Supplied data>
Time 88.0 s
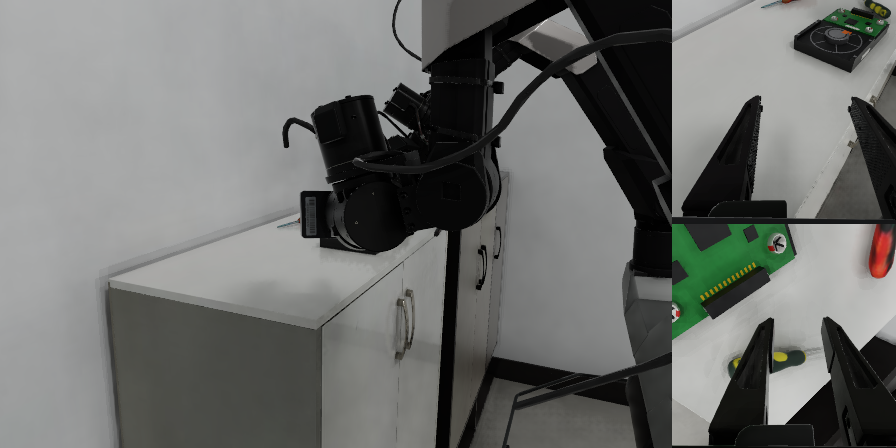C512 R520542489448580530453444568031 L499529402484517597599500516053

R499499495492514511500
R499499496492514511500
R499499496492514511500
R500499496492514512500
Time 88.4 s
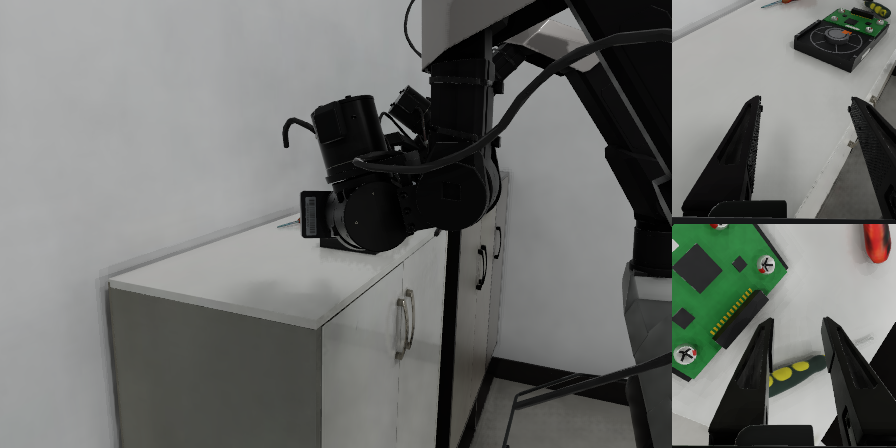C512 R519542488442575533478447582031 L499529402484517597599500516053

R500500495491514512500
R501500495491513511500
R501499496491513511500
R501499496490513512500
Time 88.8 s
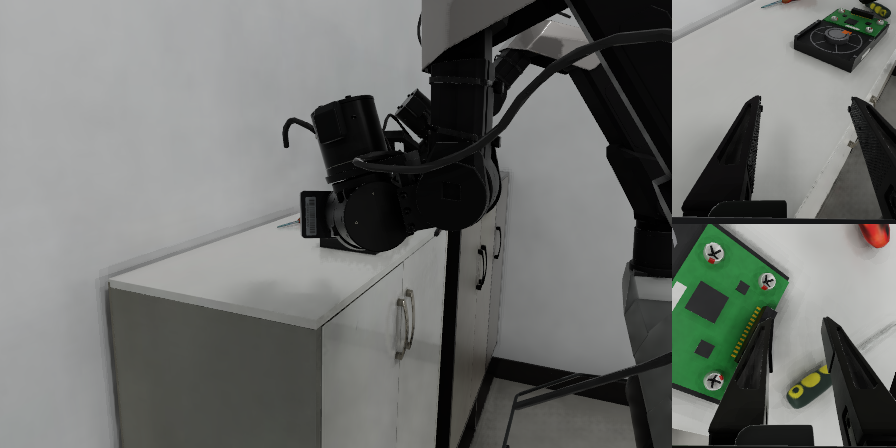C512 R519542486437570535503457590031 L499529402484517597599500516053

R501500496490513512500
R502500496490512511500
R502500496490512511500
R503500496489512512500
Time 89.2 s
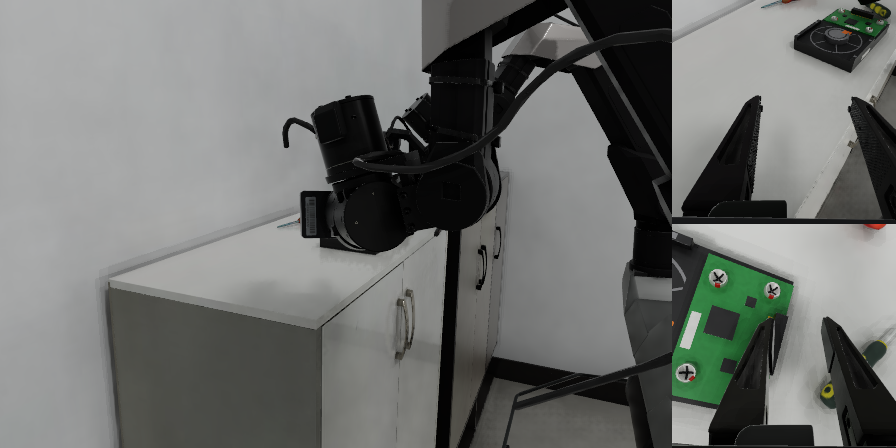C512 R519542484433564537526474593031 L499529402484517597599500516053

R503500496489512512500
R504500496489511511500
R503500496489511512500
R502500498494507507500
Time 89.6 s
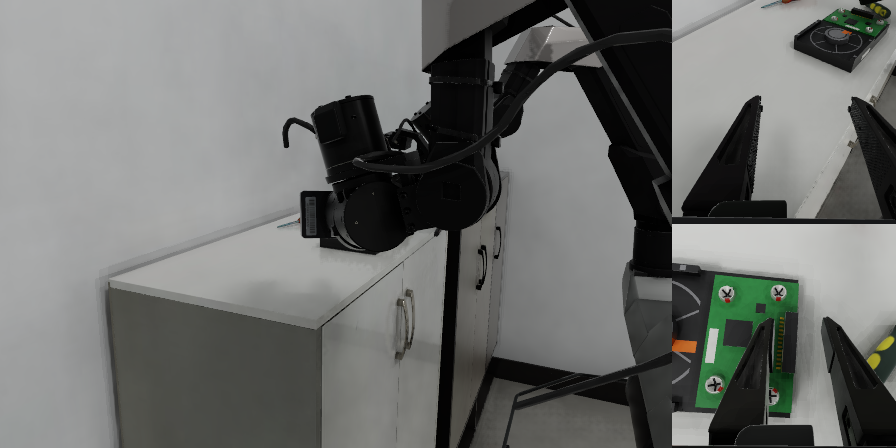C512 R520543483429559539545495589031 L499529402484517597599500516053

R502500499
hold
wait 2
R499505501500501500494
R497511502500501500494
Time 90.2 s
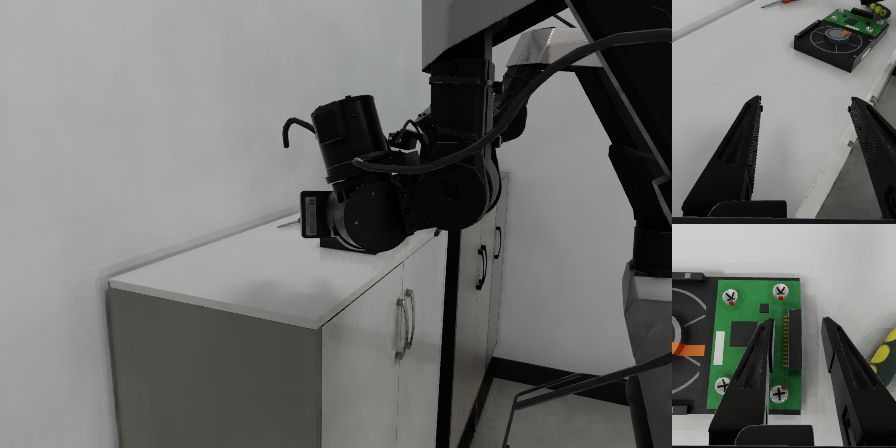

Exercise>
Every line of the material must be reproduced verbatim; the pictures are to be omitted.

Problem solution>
Time 88.0 s
C512 R520542489448580530453444568031 L499529402484517597599500516053

R499499495492514511500
R499499496492514511500
R499499496492514511500
R500499496492514512500
Time 88.4 s
C512 R519542488442575533478447582031 L499529402484517597599500516053

R500500495491514512500
R501500495491513511500
R501499496491513511500
R501499496490513512500
Time 88.8 s
C512 R519542486437570535503457590031 L499529402484517597599500516053

R501500496490513512500
R502500496490512511500
R502500496490512511500
R503500496489512512500
Time 89.2 s
C512 R519542484433564537526474593031 L499529402484517597599500516053

R503500496489512512500
R504500496489511511500
R503500496489511512500
R502500498494507507500
Time 89.6 s
C512 R520543483429559539545495589031 L499529402484517597599500516053

R502500499
hold
wait 2
R499505501500501500494
R497511502500501500494
Time 90.2 s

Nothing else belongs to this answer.